Плавное, но стойкое снижение показателей предупреждает об угрозе выкидыша. Быстрое сокращение более чем в 3 – 4 раза свидетельствует о гибели внутриутробного ребенка. Разовый низкий результат при последующей благополучной динамике возникает, скорее, на фоне стрессовых ситуаций и переживаний или лабораторной ошибки.

Что становится причиной прекращения развития эмбриона?

Выделяют несколько причин самопроизвольного затихания вынашивания на ранних сроках:

  • Генетически обусловленный фактор. Сбой в хромосомном наследовании приводит к возникновению анэмбрионии – плодной оболочки без эмбриона, развивающейся до определенного срока, как полноценная беременность.
  • Ситуация резус-конфликта. При этом первой беременности, при условии отсутствия абортов в анамнезе, ничего не угрожает. Риску подвергаются последующие случаи зачатия, количество антител достигает пика уже в первые недели вынашивания.
  • Атака инфекционных агентов. Особую опасность представляют кишечная, грибковая флора, а также TORCH-инфекции.
  • Эндокринные нарушения.
  • Вредные пристрастия мамы (никотиновая, алкогольная, наркотическая зависимость).

То, как меняется ХГЧ при замершей беременности, может рассказать о причинах и стадиях патологии.

Сенсибилизация к беременности

Обнаружение антител к ХГЧ – проблема аутоиммунного характера, свидетельствующая о развитии аллергической реакции. Женская иммунная система воспринимает зародыш, как чужеродное опасное тело и атакует его.

В данном случае первостепенное значение имеет, ни какой ХГЧ при замершей беременности, ставшей результатом сенсибилизации, а количество иммуноглобулина G в крови.

Это своеобразный маркер аллергической реакции, в норме его уровень не должен превышать 16 ЕД/мл.

Чем грозит высокий показатель антител к гонадотропину:

  • невозможностью эмбриона закрепиться в матке;
  • неполноценным формированием плаценты;
  • развитием ДВС-синдрома и остановкой формирования зародыша;
  • преждевременным отхождением околоплодной жидкости и самопроизвольным абортом.

Может ли уровень гормона расти при ЗБ?

Поскольку описаны эпизоды, когда показатель гонадотропина повышается, актуален запрос, растет ли ХГЧ при замершей беременности и почему. Чаще всего причиной становится «пустое» плодное яйцо.

Развитие зародыша остановилось еще на стадии зиготы, но околоплодная оболочка продолжает функционировать и вырабатывать гонадотропин.

При анэмбрионии появляются все классические признаки раннего токсикоза.

При этом важное значение имеет не только то, как растет ХГЧ при замершей беременности, но и показания УЗ-исследования. Темп роста гонадотропина динамичен, но снижен. При УЗ-сканировании в яйцеклетки четко видно желтое тело, но определить эмбрион не удается.

Признаки остановки развития плода

Специфических признаков ЗБ в первом триместре не существует, сердцебиение малыша еще не прослушивается, а шевеление не ощущается. Рост ХГЧ при замершей беременности еще продолжается какое-то время. Косвенные признаки, на которые следует обратить внимание:

  • внезапно и полностью исчезают признаки токсикоза;
  • грудные железы становятся мягче, пропадает нагрубание;
  • появляются тянущие ощущения в нижней части живота или в области поясницы;
  • возможны темно-коричневые неинтенсивные выделения;
  • происходит повышение температуры до 37,2 градусов.

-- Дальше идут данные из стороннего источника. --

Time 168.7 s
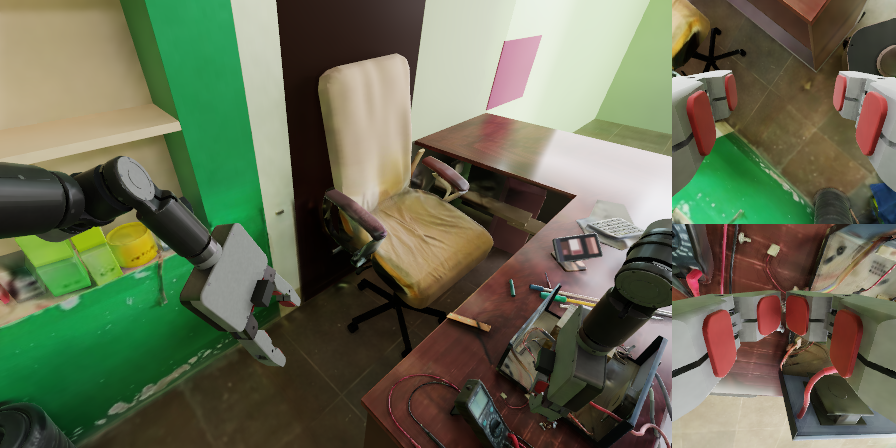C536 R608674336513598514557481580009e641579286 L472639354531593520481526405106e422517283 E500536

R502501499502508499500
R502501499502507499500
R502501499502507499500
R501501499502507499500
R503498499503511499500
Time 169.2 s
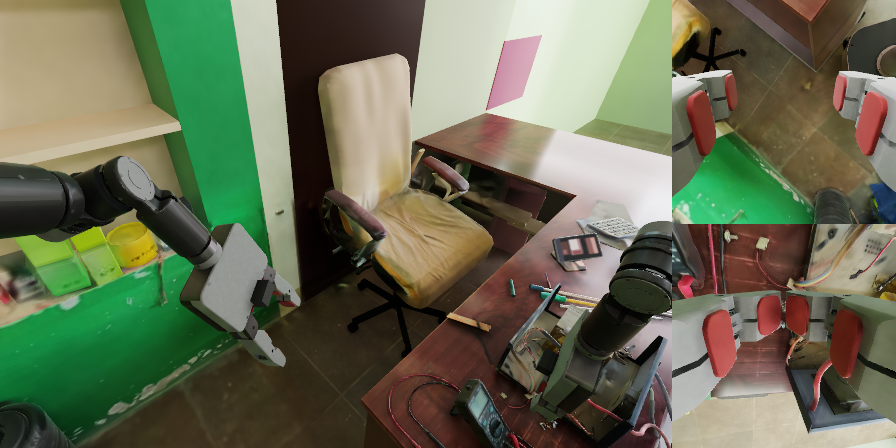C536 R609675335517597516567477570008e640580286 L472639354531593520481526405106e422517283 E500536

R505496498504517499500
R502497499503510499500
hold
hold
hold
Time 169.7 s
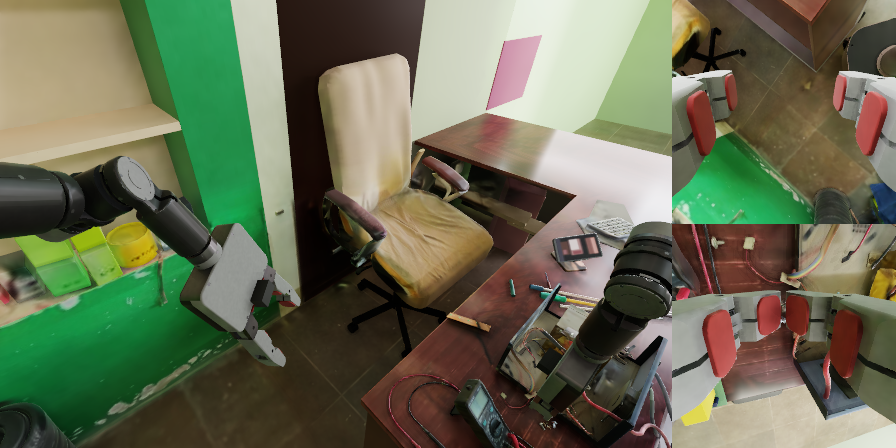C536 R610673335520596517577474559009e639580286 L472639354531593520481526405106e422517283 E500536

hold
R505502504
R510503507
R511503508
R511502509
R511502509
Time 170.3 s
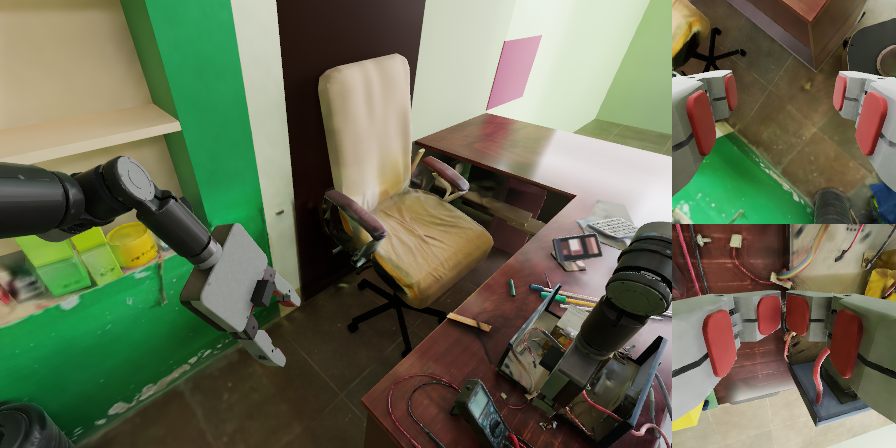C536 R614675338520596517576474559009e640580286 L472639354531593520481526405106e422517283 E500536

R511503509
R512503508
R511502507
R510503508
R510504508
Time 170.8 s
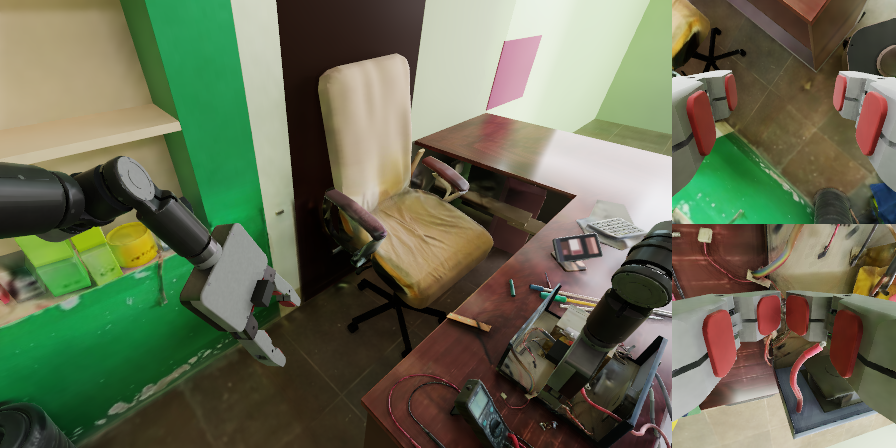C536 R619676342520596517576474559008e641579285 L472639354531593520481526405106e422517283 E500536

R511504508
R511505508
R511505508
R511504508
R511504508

Повторное исследование гормона при подозрении на ЗБ

Повторный анализ крови берется дважды с интервалом в 2 – 3 дня. Динамика ХГЧ при замершей беременности не меняется или меняется незначительно. Это дает повод для повторного УЗ-исследования. Только после подтверждения диагноза выбирается дальнейшая тактика поведения.

Дополнительная диагностика

Кроме расчета того, как снижается ХГЧ, при замершей беременности в I триместре проводится:

На более поздних сроках проверяют соответствие норме количество других гормонов.

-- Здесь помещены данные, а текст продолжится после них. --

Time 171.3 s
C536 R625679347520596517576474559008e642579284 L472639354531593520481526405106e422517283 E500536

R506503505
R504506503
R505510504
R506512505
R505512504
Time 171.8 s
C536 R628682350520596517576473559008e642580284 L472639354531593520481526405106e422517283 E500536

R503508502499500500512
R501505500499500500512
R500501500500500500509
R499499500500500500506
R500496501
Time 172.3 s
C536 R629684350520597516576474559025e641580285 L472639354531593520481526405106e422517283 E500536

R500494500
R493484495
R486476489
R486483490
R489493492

Насколько эффективна диагностика по мочевому тесту

Покажет ли ХГЧ замершую беременность, если применять стандартные экспресс – тесты в домашних условиях? Использование для диагностики тестовых полосок – не лучший вариант. Если гибель эмбриона произошла недавно, уровень гонадотропина в моче остается повышенным еще в течение нескольких дней.

Отследить же, увеличивается концентрация или нет и насколько, по мочевому тесту не возможно. При подозрении необходимо проводить анализ крови ежедневно в течение 5 – 6 дней.

Внимание! Длительное бездействие при замершей беременности приводит к инфицированию полости матки и дальнейшим проблемам репродуктивной системы.

Изменение в расшифровке гормона после хирургического выскабливания

Через сколько после выскабливания уровень гормона приходит в норму и организм женщины очищается? Падение происходит быстрыми темпами в первую неделю, поэтому первый анализ на гонадотропин проводят спустя 7 – 10 дней. Полностью ХГЧ после замершей беременности исчезает через месяц. Если этого не произошло, возможно:

  • фрагментарное удаление плода;
  • остаточный результат гормональной терапии после ЭКО.

Как предотвратить гибель плода

Динамика того, как падает ХГЧ при замершей беременности – достоверный, но не единственный метод диагностики. В сочетании с УЗ-сканированием анализ крови позволяет своевременно выявить патологию и предотвратить неблагоприятные последствия ЗБ.

Источник: https://stanumamoy.com.ua/hgch-pri-zamershey-beremennosti/

Как падает ХГЧ при замершей беременности?

Хорионический гонадотропин стимулирует выработку прогестерона, поддерживает работу и питание плаценты, способствует увеличению ворсинок хориона. По некоторым данным, ХГЧ ускоряет и улучшает приспособление (адаптацию) организма матери к наличию и протеканию беременности.

Как известно, беременность — это очень сильный стресс для организма матери, ведь эмбрион на 50% состоит из чужого генного материала. Соответственно иммунная система может воспринять плод как угрозу и попытаться избавиться от него. Именно наличие ХГЧ устраняет эту опасность.

При протекании беременности без патологий уровень ХГЧ удваивается, достигая своего максимума к 11 неделе (иногда к 7-9 неделе). Такой стремительный рост не случаен. Период развития беременности с 2 по 13 недели считается критическим. Чтобы вынашивание не прервалось, организм усиленно продуцирует гормоны «беременности», позволяя плоду, расти и развиваться.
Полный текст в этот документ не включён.